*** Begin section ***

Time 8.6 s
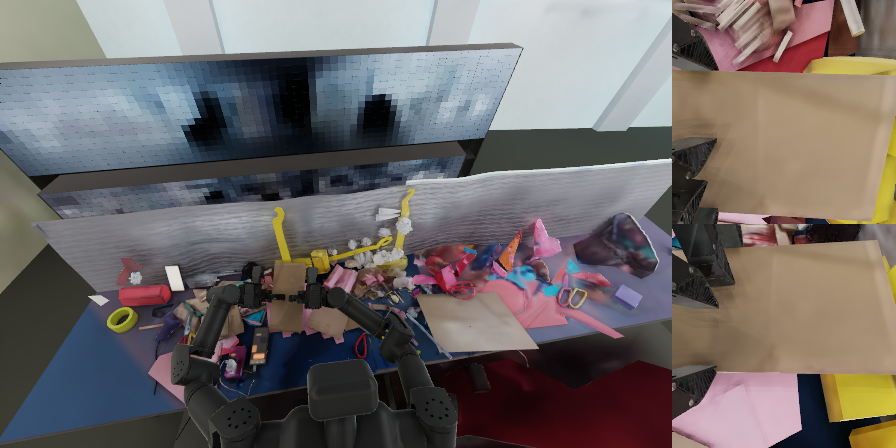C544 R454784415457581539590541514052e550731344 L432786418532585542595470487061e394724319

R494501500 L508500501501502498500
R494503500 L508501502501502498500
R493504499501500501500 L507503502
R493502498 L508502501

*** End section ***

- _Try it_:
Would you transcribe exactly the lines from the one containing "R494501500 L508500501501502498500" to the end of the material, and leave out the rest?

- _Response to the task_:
R494501500 L508500501501502498500
R494503500 L508501502501502498500
R493504499501500501500 L507503502
R493502498 L508502501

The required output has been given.